Native Ads vs. Fake News: How Publishers and the FTC Can Draw the Line

 In Featured, Research, Tow Knight News

News outlets that publish native ads face what amounts to a “fake news” problem, according to new Tow-Knight Center and Contently research — at least with a large majority of consumers surveyed, who didn’t distinguish between the ads and real news reports. But the research also found that consumers view well-executed native ads positively.

Advertisers buy native ads to convey brand messages and the ads are presented in formats similar to those used for news reports. The ads account for an increasing share of revenue at many media organizations.

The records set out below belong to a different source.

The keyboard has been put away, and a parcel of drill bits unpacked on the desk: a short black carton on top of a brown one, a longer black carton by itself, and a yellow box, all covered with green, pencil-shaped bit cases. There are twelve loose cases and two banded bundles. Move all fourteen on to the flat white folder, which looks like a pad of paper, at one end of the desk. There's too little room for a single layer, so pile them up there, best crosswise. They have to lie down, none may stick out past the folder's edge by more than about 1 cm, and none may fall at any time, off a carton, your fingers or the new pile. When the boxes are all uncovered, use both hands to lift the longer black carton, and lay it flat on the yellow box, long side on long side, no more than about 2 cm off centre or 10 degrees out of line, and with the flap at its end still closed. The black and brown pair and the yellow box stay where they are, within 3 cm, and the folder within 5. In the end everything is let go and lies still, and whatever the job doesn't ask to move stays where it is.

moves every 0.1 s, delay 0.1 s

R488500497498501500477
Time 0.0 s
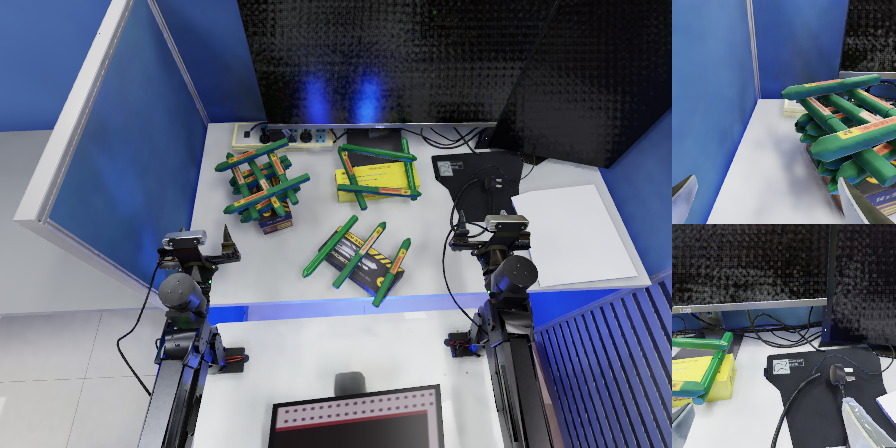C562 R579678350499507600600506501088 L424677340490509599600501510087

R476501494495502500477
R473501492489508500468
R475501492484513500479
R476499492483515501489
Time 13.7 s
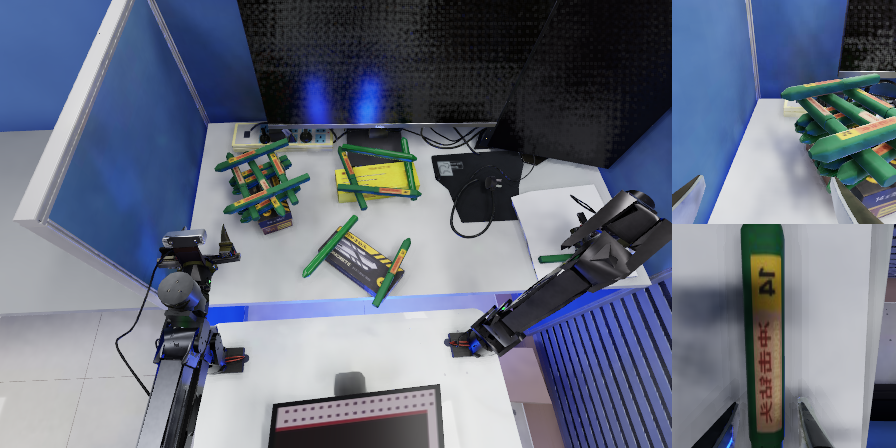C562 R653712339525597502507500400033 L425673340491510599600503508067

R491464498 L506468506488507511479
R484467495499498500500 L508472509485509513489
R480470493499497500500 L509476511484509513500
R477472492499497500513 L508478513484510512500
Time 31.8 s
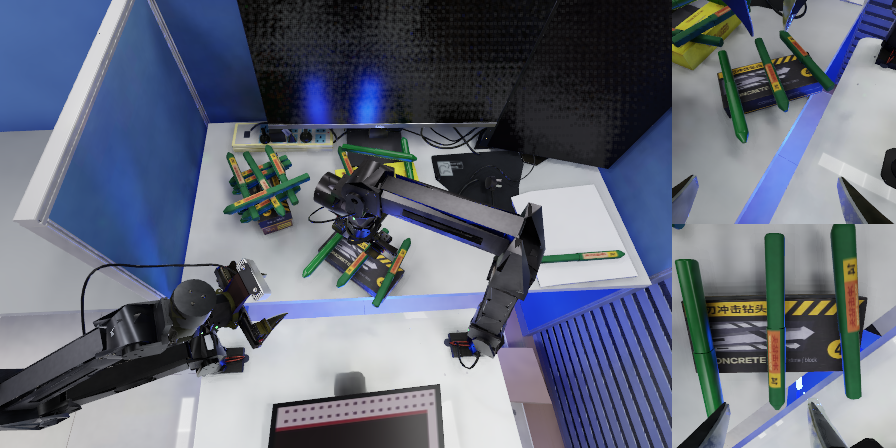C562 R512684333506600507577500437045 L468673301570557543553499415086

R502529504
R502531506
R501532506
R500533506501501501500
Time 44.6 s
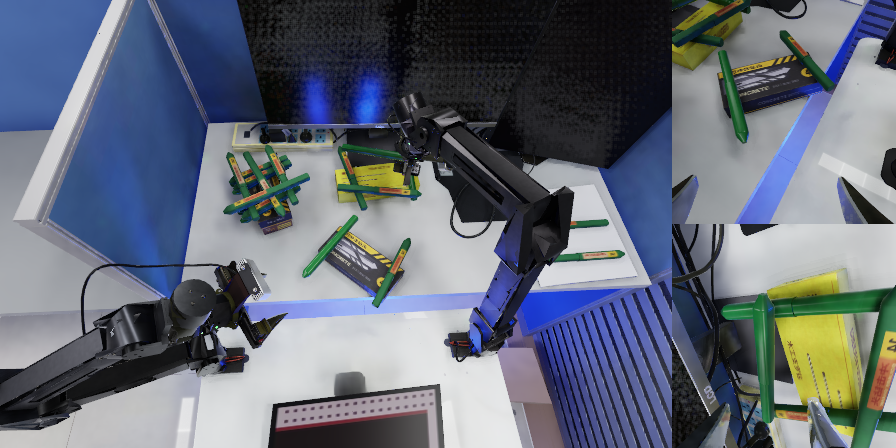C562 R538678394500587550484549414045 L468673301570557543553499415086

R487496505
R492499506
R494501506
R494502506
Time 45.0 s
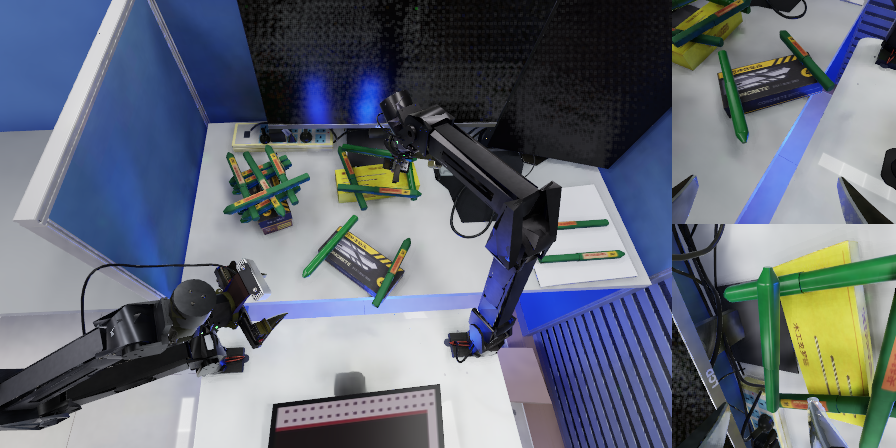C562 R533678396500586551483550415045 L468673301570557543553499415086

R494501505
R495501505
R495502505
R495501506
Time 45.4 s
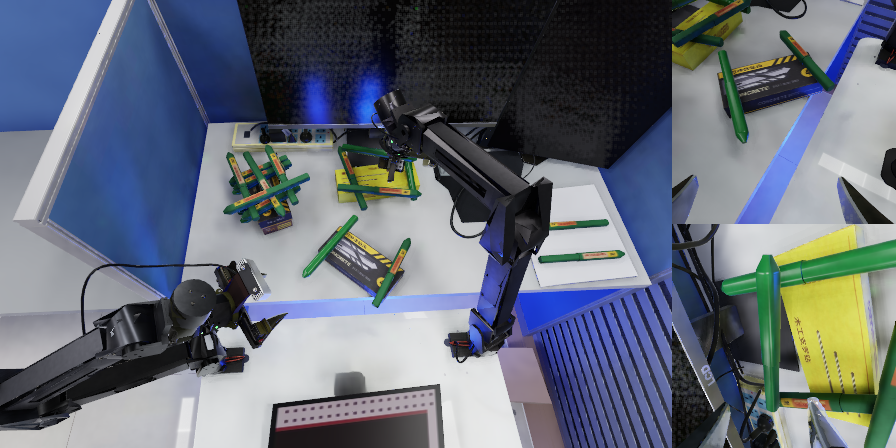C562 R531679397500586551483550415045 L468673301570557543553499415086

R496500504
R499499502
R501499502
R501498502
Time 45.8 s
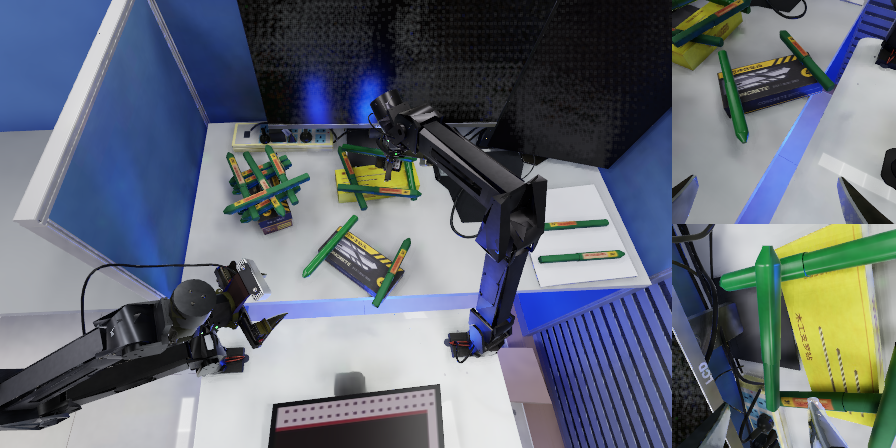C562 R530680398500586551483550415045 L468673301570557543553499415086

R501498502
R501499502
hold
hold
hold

The Federal Trade Commission requires the ads to be clearly labeled, but the Tow-Knight / Contently research found that 77 percent of respondents to a national online survey thought the ads were either editorial content or a hybrid of advertising and editorial content. Fifty-four percent of respondents felt they had been deceived by native ads in the past. The survey was conducted from September 1 – 13 by Radius Global Market Research and had a confidence level of 90%.

“Equating native ads to fake news is a stretch; the problem with fake news, after all, is that it’s not labeled in any way,” said Contently Editor in Chief Joe Lazauskas, who directed the research and reported on its findings. “Our research does, however, underscore the need for prominent and uniform labeling on native ads.”

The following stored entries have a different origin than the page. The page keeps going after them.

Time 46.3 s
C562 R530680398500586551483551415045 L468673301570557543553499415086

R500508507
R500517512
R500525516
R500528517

Lazauskas noted that the survey found that labeling on Facebook — where ads are identified as “Sponsored Content” in a consistent way — seems to be working. More than 70 percent of respondents correctly identified the native ads on Facebook as ads.

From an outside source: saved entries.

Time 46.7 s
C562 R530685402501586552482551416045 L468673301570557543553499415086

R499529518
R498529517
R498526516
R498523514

Among the other research findings, according to Lazauskas:

  • When a trusted publisher features native advertising for an untrustworthy brand, 43 percent of consumers lose trust in that publisher.
  • Conversely, when a trusted publisher features native advertising for a trustworthy brand, 41 percent of consumers gain trust in that publisher.
  • Consumers consider “Sponsored” — not “Advertisement” — the clearest label for native advertising.
  • Brand logos are much more effective than text-only brand names in conveying to consumers that native ads are actually ads.

The full report also includes recommendations of specific steps that publishers and the FTC and take to reduce confusion about native ads and improve the ads effectiveness.